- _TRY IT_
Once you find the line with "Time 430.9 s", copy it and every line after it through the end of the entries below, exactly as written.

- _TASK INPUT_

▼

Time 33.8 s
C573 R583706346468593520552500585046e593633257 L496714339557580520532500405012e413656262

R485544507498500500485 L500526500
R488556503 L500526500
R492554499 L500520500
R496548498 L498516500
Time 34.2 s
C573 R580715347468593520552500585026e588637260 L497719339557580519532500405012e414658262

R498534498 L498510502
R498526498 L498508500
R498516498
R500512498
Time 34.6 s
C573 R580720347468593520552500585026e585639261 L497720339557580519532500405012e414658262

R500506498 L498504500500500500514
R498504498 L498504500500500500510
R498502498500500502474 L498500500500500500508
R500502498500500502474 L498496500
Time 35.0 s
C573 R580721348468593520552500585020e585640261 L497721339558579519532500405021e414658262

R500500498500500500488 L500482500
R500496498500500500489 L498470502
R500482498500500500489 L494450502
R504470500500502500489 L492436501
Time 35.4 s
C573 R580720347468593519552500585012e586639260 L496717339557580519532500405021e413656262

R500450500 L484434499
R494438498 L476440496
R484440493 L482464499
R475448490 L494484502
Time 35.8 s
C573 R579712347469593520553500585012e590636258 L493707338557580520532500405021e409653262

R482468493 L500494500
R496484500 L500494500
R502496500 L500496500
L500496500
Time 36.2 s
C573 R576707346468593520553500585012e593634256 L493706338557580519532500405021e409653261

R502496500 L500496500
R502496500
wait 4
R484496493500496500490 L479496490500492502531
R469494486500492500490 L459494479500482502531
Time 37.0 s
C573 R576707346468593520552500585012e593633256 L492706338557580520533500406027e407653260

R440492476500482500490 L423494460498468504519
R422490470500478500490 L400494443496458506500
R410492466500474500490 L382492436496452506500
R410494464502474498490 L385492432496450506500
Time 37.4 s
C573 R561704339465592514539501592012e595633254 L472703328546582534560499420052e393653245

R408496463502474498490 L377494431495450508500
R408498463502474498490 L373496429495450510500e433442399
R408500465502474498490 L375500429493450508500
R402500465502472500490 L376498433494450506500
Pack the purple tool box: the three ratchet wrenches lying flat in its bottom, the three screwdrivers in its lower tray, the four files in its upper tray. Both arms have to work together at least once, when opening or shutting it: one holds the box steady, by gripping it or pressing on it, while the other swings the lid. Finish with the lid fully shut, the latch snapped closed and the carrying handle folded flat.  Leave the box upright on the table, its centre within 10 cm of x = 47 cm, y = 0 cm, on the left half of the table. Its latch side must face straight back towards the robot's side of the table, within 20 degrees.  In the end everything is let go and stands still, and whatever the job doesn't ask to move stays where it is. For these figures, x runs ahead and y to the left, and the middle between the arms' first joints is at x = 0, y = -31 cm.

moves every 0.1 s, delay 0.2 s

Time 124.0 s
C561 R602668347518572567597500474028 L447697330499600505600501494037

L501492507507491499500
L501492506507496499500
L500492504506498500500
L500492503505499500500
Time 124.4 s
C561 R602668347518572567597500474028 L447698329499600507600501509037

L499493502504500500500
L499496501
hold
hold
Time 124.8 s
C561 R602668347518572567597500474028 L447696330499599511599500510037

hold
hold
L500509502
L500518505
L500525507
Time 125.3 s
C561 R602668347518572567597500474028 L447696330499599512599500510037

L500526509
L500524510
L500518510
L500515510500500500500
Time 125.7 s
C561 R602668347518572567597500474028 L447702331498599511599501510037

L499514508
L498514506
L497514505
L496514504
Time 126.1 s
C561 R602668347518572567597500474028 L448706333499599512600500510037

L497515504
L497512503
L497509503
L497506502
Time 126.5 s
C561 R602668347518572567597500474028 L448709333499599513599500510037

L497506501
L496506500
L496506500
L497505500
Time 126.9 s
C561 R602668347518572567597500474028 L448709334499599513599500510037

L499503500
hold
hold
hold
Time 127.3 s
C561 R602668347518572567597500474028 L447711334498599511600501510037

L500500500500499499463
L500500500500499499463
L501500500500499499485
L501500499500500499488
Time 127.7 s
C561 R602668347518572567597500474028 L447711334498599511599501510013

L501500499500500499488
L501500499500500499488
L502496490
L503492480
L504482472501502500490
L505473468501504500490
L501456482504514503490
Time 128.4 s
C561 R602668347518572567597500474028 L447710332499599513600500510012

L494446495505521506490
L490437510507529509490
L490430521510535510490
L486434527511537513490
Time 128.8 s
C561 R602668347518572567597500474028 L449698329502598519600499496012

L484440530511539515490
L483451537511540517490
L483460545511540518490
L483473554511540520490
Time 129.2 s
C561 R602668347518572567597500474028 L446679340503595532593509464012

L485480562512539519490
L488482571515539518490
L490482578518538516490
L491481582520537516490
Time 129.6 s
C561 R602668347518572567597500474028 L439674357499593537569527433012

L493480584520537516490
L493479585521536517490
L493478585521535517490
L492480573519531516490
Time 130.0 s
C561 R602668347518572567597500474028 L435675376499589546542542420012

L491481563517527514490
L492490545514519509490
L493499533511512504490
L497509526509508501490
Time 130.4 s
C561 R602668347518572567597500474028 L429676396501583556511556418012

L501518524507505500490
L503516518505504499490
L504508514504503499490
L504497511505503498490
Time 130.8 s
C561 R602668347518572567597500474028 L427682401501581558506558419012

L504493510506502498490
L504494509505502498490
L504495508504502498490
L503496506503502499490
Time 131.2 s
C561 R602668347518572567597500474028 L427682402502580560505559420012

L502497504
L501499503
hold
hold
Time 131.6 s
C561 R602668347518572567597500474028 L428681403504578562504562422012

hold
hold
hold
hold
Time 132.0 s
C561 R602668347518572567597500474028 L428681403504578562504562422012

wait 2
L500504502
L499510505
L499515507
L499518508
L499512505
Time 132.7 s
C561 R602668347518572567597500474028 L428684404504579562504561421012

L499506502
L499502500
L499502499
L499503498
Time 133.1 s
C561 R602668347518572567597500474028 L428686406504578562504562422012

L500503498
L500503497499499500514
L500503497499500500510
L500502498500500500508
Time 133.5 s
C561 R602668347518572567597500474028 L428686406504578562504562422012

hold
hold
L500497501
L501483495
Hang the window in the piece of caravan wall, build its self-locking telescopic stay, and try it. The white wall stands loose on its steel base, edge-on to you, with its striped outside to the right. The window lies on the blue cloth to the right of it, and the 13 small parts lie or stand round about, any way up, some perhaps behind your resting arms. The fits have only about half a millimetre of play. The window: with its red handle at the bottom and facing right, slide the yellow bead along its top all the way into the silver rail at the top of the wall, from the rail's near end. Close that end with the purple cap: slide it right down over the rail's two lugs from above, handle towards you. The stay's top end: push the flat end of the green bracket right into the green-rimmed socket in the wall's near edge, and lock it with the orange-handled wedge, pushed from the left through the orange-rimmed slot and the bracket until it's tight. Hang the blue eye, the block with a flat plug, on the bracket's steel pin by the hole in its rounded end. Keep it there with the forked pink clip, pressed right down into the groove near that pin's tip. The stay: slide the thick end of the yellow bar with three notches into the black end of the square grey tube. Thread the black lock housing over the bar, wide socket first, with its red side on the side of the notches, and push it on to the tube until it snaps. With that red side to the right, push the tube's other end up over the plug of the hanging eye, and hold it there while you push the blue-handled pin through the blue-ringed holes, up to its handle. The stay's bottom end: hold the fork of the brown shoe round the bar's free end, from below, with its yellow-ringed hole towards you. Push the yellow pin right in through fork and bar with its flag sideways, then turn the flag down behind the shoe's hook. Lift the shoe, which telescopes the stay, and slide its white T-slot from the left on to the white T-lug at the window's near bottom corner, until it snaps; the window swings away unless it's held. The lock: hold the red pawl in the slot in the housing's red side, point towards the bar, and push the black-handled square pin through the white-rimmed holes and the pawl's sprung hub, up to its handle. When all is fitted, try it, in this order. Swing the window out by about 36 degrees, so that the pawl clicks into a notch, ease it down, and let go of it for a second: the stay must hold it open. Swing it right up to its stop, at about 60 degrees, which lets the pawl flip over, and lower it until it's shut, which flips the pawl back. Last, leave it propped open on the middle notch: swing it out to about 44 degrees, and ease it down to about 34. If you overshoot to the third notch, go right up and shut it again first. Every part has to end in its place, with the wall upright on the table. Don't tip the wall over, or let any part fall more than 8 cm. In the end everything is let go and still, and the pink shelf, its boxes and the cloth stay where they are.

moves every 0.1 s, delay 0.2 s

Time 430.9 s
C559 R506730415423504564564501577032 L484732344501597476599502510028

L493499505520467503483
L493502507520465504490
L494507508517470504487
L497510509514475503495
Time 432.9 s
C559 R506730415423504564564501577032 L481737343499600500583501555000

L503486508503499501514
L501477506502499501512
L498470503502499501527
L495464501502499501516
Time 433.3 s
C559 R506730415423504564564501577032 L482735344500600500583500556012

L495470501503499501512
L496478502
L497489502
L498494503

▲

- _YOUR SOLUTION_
Time 430.9 s
C559 R506730415423504564564501577032 L484732344501597476599502510028

L493499505520467503483
L493502507520465504490
L494507508517470504487
L497510509514475503495
Time 432.9 s
C559 R506730415423504564564501577032 L481737343499600500583501555000

L503486508503499501514
L501477506502499501512
L498470503502499501527
L495464501502499501516
Time 433.3 s
C559 R506730415423504564564501577032 L482735344500600500583500556012

L495470501503499501512
L496478502
L497489502
L498494503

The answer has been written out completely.